Karen Tumlin, Director of Legal Strategy, National Immigration Law Center, said:

The President doesn’t get any brownie points for moving from a policy of locking up kids and families separately to a policy of locking them up together. Let’s be clear: Trump is making a crisis of his own creation worse. The Trump administration pretends that alternatives to detention don’t exist. This is false: our country has an existing system to process asylum claims. We should treat families seeking safety with dignity and with heart, not put them in jails.  If the President and his administration continue these shameful policies, as a mother, I will use my voice to stand side-by-side with the parents who risked everything to try to seek safety for their children. And, as an attorney, I will not hesitate to use every legal tool available to challenge these policies in court. The Trump administration, may wish it was otherwise, but under our law all people have rights, regardless of where we were born or how we come here.

Frank Sharry, Executive Director, America’s Voice, said:

There is much we don’t know about what this means and what will happen now. We do know that Trump and his administration lie. We know the President said repeatedly that only Congress could act, when we know it his policy and his to stop. We know the Stephen Miller/Jeff Sessions legislative agenda is a cynical diversion and an attempt at blackmail.

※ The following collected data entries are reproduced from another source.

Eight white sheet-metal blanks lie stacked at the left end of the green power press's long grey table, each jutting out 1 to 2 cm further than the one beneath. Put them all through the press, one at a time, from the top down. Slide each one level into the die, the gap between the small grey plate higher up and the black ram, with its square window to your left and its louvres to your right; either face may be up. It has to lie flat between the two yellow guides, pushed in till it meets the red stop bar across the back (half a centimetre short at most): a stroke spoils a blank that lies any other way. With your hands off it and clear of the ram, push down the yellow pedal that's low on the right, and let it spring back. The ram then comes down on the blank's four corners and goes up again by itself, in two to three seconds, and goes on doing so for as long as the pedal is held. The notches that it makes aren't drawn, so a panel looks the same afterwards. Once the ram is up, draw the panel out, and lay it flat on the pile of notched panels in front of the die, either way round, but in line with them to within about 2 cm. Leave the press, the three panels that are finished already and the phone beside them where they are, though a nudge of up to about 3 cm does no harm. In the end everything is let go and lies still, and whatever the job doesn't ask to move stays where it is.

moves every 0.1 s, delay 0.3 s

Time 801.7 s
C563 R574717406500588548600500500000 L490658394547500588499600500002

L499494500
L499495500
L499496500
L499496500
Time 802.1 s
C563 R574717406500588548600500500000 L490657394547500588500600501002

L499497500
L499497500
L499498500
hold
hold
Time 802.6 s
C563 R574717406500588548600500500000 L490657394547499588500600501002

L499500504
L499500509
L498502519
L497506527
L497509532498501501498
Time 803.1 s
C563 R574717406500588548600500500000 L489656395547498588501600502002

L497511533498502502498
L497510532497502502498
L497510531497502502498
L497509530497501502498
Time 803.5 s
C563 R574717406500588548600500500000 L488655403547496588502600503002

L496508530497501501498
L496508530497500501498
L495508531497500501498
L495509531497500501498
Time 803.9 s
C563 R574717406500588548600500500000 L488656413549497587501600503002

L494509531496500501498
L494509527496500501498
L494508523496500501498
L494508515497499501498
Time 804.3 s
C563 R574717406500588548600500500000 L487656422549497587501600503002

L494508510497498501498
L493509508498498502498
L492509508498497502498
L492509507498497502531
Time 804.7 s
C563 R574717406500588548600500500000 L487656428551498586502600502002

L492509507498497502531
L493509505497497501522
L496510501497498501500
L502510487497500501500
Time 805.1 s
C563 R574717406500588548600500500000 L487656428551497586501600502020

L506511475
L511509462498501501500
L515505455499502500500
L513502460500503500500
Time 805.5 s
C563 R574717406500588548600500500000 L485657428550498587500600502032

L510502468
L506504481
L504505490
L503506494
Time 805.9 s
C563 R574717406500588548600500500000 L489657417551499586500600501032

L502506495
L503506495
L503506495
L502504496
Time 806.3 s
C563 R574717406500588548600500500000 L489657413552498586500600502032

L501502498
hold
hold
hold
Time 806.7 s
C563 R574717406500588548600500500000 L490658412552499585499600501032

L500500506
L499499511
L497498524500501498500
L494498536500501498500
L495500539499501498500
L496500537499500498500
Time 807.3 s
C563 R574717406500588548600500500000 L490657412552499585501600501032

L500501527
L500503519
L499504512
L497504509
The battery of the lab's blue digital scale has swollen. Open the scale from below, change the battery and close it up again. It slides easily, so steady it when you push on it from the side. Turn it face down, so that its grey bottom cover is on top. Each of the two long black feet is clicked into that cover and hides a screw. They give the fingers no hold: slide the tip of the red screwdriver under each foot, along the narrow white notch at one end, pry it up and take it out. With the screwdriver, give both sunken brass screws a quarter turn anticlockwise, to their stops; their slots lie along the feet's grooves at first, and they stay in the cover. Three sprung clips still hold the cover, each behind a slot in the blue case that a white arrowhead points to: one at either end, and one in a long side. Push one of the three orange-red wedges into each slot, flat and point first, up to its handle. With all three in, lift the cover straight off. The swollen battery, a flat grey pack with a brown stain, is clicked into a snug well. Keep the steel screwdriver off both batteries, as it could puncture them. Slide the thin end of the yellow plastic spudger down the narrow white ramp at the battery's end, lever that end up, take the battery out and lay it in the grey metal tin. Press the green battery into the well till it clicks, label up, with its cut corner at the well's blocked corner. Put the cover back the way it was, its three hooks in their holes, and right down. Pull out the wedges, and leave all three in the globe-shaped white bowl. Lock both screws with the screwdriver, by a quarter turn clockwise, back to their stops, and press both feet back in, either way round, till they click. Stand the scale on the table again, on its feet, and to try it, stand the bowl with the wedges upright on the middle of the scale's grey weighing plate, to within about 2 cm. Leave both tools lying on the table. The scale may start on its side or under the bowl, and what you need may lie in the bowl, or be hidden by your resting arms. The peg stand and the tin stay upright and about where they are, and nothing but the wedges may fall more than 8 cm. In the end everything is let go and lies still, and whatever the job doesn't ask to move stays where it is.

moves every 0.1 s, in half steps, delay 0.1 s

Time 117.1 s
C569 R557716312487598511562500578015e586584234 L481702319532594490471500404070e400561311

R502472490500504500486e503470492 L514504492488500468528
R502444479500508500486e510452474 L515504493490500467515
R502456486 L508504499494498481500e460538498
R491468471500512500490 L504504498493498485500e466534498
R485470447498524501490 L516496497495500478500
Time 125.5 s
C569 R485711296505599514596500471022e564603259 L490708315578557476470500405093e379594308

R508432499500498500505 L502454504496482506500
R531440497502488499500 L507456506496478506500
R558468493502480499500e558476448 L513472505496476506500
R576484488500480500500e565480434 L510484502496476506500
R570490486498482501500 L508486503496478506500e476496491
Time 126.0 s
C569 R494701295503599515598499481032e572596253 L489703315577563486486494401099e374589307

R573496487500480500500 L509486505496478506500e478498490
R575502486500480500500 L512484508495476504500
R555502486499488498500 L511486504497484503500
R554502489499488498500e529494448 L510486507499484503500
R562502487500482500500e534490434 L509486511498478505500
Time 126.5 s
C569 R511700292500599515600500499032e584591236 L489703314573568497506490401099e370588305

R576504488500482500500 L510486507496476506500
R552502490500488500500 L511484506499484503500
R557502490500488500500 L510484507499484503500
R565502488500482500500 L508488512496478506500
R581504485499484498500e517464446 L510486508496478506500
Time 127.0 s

And we know that their goal is to lock up families in jails indefinitely, accelerate the asylum process, and gut asylum standards — all in the service of sending most would-be refugees back to the burning house they’ve escaped. There is a way to use case management strategies to ensure compliance so that families who are released show up for their hearings. There is a way to balance priorities that don’t involve locking up kids, separating families and sending refugees to their death. But we are deeply concerned that this executive order will merely exchange a morally reprehensible zero tolerance policy that results in family separation for a morally reprehensible zero tolerance strategy that results in the prolonged internment of children with their families — followed by deportation to the dangers they fled. This fight is long from over.